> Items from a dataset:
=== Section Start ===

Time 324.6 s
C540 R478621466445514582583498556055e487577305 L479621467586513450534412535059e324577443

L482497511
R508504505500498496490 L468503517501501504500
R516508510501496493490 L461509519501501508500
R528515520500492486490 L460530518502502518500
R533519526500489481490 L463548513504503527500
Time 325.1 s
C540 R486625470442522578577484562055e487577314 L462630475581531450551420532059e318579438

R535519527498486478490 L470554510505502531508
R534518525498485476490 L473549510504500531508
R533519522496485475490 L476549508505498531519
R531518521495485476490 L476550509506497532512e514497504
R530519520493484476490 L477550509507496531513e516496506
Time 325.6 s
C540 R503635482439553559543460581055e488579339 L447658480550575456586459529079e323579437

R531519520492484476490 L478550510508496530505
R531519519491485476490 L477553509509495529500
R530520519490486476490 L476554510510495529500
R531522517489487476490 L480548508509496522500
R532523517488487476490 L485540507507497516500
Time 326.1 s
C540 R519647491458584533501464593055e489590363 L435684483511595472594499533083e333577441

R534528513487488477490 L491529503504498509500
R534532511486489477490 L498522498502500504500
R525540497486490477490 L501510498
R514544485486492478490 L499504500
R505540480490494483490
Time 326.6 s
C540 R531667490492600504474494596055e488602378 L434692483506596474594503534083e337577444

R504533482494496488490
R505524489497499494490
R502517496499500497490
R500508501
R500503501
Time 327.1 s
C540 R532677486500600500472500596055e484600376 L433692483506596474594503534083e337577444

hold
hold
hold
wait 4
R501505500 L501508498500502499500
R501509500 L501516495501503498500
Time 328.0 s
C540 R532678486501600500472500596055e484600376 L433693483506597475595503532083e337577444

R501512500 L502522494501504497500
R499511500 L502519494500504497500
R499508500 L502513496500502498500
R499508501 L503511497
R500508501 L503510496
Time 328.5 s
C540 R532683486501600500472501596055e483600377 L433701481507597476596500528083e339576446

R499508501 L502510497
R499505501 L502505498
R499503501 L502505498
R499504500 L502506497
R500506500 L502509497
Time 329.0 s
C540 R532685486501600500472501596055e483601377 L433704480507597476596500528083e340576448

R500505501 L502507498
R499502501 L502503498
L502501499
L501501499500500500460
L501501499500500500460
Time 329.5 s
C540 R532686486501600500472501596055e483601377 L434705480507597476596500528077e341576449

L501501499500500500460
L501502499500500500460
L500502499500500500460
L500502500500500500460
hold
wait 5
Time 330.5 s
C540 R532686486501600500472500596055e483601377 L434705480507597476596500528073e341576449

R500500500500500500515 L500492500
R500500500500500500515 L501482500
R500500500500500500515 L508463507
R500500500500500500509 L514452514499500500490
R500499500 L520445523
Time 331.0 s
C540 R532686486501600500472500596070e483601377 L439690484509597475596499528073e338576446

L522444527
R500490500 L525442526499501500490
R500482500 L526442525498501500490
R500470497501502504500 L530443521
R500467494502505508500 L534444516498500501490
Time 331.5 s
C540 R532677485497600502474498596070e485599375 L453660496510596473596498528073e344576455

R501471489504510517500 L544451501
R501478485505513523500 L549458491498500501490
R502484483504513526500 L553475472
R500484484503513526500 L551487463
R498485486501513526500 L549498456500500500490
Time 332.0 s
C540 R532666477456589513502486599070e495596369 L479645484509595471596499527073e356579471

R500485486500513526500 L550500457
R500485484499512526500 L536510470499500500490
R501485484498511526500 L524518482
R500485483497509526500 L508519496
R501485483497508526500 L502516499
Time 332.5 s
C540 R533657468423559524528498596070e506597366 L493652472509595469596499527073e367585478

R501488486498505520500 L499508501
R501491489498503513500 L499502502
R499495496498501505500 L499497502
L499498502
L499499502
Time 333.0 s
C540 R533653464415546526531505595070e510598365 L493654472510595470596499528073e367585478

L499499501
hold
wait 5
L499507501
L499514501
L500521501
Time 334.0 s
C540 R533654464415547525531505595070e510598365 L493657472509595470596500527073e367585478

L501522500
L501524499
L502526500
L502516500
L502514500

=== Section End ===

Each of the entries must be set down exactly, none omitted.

Time 324.6 s
C540 R478621466445514582583498556055e487577305 L479621467586513450534412535059e324577443

L482497511
R508504505500498496490 L468503517501501504500
R516508510501496493490 L461509519501501508500
R528515520500492486490 L460530518502502518500
R533519526500489481490 L463548513504503527500
Time 325.1 s
C540 R486625470442522578577484562055e487577314 L462630475581531450551420532059e318579438

R535519527498486478490 L470554510505502531508
R534518525498485476490 L473549510504500531508
R533519522496485475490 L476549508505498531519
R531518521495485476490 L476550509506497532512e514497504
R530519520493484476490 L477550509507496531513e516496506
Time 325.6 s
C540 R503635482439553559543460581055e488579339 L447658480550575456586459529079e323579437

R531519520492484476490 L478550510508496530505
R531519519491485476490 L477553509509495529500
R530520519490486476490 L476554510510495529500
R531522517489487476490 L480548508509496522500
R532523517488487476490 L485540507507497516500
Time 326.1 s
C540 R519647491458584533501464593055e489590363 L435684483511595472594499533083e333577441

R534528513487488477490 L491529503504498509500
R534532511486489477490 L498522498502500504500
R525540497486490477490 L501510498
R514544485486492478490 L499504500
R505540480490494483490
Time 326.6 s
C540 R531667490492600504474494596055e488602378 L434692483506596474594503534083e337577444

R504533482494496488490
R505524489497499494490
R502517496499500497490
R500508501
R500503501
Time 327.1 s
C540 R532677486500600500472500596055e484600376 L433692483506596474594503534083e337577444

hold
hold
hold
wait 4
R501505500 L501508498500502499500
R501509500 L501516495501503498500
Time 328.0 s
C540 R532678486501600500472500596055e484600376 L433693483506597475595503532083e337577444

R501512500 L502522494501504497500
R499511500 L502519494500504497500
R499508500 L502513496500502498500
R499508501 L503511497
R500508501 L503510496
Time 328.5 s
C540 R532683486501600500472501596055e483600377 L433701481507597476596500528083e339576446

R499508501 L502510497
R499505501 L502505498
R499503501 L502505498
R499504500 L502506497
R500506500 L502509497
Time 329.0 s
C540 R532685486501600500472501596055e483601377 L433704480507597476596500528083e340576448

R500505501 L502507498
R499502501 L502503498
L502501499
L501501499500500500460
L501501499500500500460
Time 329.5 s
C540 R532686486501600500472501596055e483601377 L434705480507597476596500528077e341576449

L501501499500500500460
L501502499500500500460
L500502499500500500460
L500502500500500500460
hold
wait 5
Time 330.5 s
C540 R532686486501600500472500596055e483601377 L434705480507597476596500528073e341576449

R500500500500500500515 L500492500
R500500500500500500515 L501482500
R500500500500500500515 L508463507
R500500500500500500509 L514452514499500500490
R500499500 L520445523
Time 331.0 s
C540 R532686486501600500472500596070e483601377 L439690484509597475596499528073e338576446

L522444527
R500490500 L525442526499501500490
R500482500 L526442525498501500490
R500470497501502504500 L530443521
R500467494502505508500 L534444516498500501490
Time 331.5 s
C540 R532677485497600502474498596070e485599375 L453660496510596473596498528073e344576455

R501471489504510517500 L544451501
R501478485505513523500 L549458491498500501490
R502484483504513526500 L553475472
R500484484503513526500 L551487463
R498485486501513526500 L549498456500500500490
Time 332.0 s
C540 R532666477456589513502486599070e495596369 L479645484509595471596499527073e356579471

R500485486500513526500 L550500457
R500485484499512526500 L536510470499500500490
R501485484498511526500 L524518482
R500485483497509526500 L508519496
R501485483497508526500 L502516499
Time 332.5 s
C540 R533657468423559524528498596070e506597366 L493652472509595469596499527073e367585478

R501488486498505520500 L499508501
R501491489498503513500 L499502502
R499495496498501505500 L499497502
L499498502
L499499502
Time 333.0 s
C540 R533653464415546526531505595070e510598365 L493654472510595470596499528073e367585478

L499499501
hold
wait 5
L499507501
L499514501
L500521501
Time 334.0 s
C540 R533654464415547525531505595070e510598365 L493657472509595470596500527073e367585478

L501522500
L501524499
L502526500
L502516500
L502514500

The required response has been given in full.